Выговорившись, помолчал. Майгатов думал о чем-то своем.
- У меня к тебе просьба, - нагнулся за тумбочку Иванов, и Майгатов впервые с удивлением обнаружил, что там стоит кейс-дипломат. - Опиши страницах на пяти-семи все, что с тобой произошло. Плен. Кого видел. Побег. Особенно внимательно - внешности тех, кого видел. Про этого, с бородавкой, отдельно, в конце. Постарайся создать его фоторобот. А ты, часом, рисовать не умеешь?
- Нет. Умел бы, в офицеры б не пошел.
- Я бы тоже. Ну ладно. Хоть как можешь накалякай. Хоть примерно. Все равно главное - словесный портрет.
Положил на тумбочку стопку ослепительно белоснежной финской бумаги и ручку.
- Трудись, летописец. А я пока по больнице пройдусь. Посмотрю, ради чего наши врачи тут за эти копейки корячатся...

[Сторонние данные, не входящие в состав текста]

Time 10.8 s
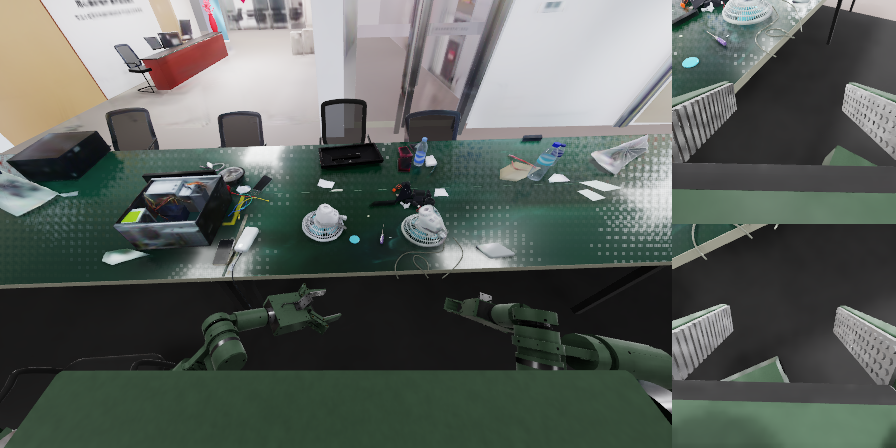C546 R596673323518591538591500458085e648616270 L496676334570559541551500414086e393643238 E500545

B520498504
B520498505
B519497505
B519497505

Майгатов, оставшись в одиночестве, с минуту посидел на койке, потом с грохотом передвинул стул к тумбочке, сел на него и подумал, что надо бы у Иванова попросить листов десять такой бумаги и сообщить наконец о себе маме и сестре. Теперь, когда он начал выздоравливать, в этом уже был смысл. Потом он подумал о том, что в школе, в сочинениях, ему тяжелее всего, муторнее всего давалась первая фраза, но, поскольку за этот труд оценка не предвиделась, он начал его по-автобиографичному:"Я, Майгатов Юрий Александрович..."
Пропевшая дверь заставила оторвать глаза от слепящей бумаги.
- Извини, что отвлекаю, - вошел в комнату смущенный Леонид Иванович. Мы хотели к тебе зайти, но этот кагэбэшник... Наверно, у нас это уже в генах. Боимся КГБ, хоть ни разу ни мне, ни родне оно больно не сделало...
- А кто - "мы"? - предложил свой стул Майгатов, а сам пересел на кровать.
- Я и... Лена.
Леонид Иванович так и не сел. И в том, что он траурно стоял, и в том, что отчеркнул Лену паузой, таилась какая-то горькая тайна.